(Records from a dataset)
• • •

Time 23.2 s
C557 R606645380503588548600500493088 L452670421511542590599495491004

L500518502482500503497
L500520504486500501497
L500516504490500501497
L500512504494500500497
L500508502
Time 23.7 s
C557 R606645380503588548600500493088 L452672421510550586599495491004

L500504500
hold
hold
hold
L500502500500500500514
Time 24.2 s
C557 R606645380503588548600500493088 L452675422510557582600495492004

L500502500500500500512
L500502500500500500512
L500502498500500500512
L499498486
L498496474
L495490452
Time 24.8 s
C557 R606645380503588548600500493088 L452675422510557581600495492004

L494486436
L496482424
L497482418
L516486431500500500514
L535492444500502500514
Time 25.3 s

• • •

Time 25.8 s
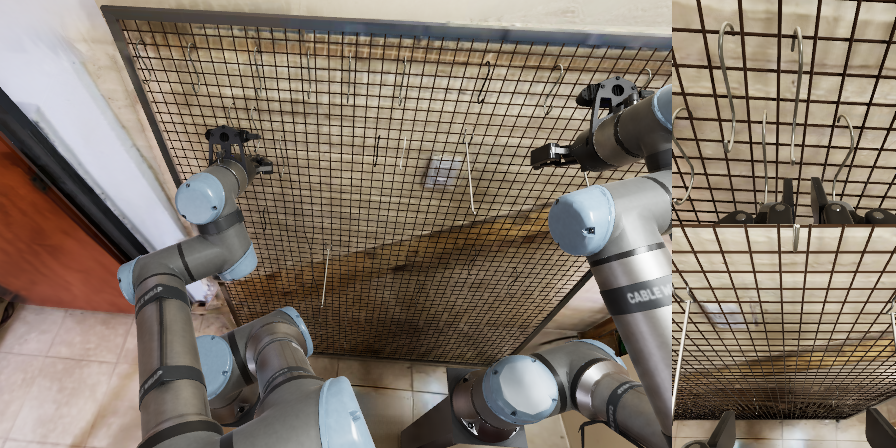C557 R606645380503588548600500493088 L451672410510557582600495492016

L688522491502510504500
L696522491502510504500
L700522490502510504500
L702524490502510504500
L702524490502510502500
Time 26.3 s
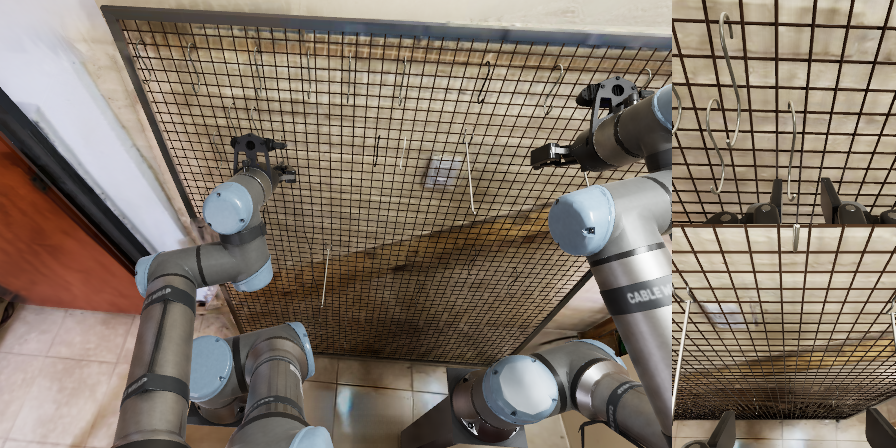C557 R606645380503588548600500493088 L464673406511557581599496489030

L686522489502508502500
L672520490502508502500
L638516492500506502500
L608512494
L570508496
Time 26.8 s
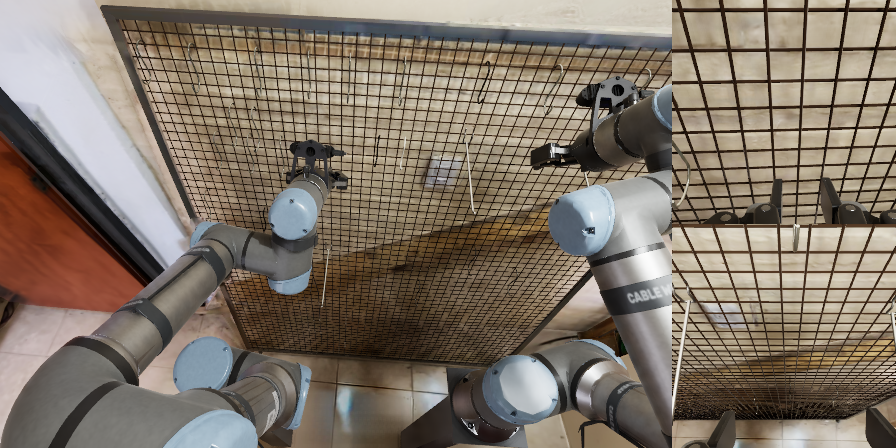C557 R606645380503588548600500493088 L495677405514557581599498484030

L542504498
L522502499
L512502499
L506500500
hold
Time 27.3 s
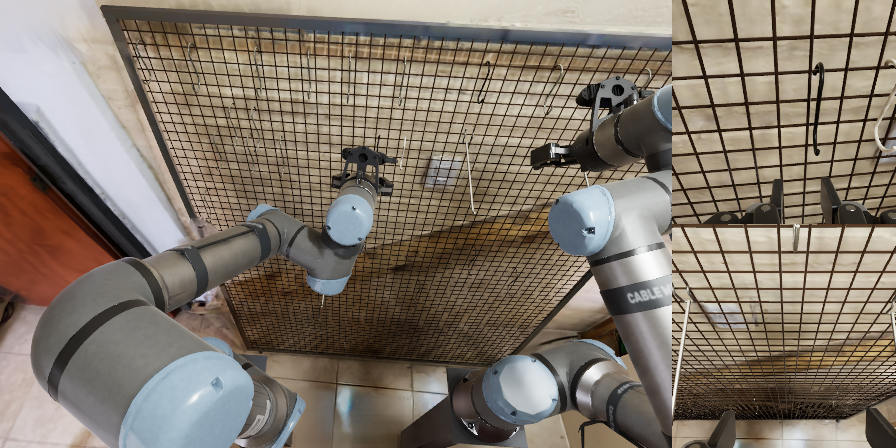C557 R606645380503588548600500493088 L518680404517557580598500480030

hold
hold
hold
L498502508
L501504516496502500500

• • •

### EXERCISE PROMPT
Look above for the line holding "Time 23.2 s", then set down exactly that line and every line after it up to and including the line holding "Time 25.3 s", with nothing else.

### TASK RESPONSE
Time 23.2 s
C557 R606645380503588548600500493088 L452670421511542590599495491004

L500518502482500503497
L500520504486500501497
L500516504490500501497
L500512504494500500497
L500508502
Time 23.7 s
C557 R606645380503588548600500493088 L452672421510550586599495491004

L500504500
hold
hold
hold
L500502500500500500514
Time 24.2 s
C557 R606645380503588548600500493088 L452675422510557582600495492004

L500502500500500500512
L500502500500500500512
L500502498500500500512
L499498486
L498496474
L495490452
Time 24.8 s
C557 R606645380503588548600500493088 L452675422510557581600495492004

L494486436
L496482424
L497482418
L516486431500500500514
L535492444500502500514
Time 25.3 s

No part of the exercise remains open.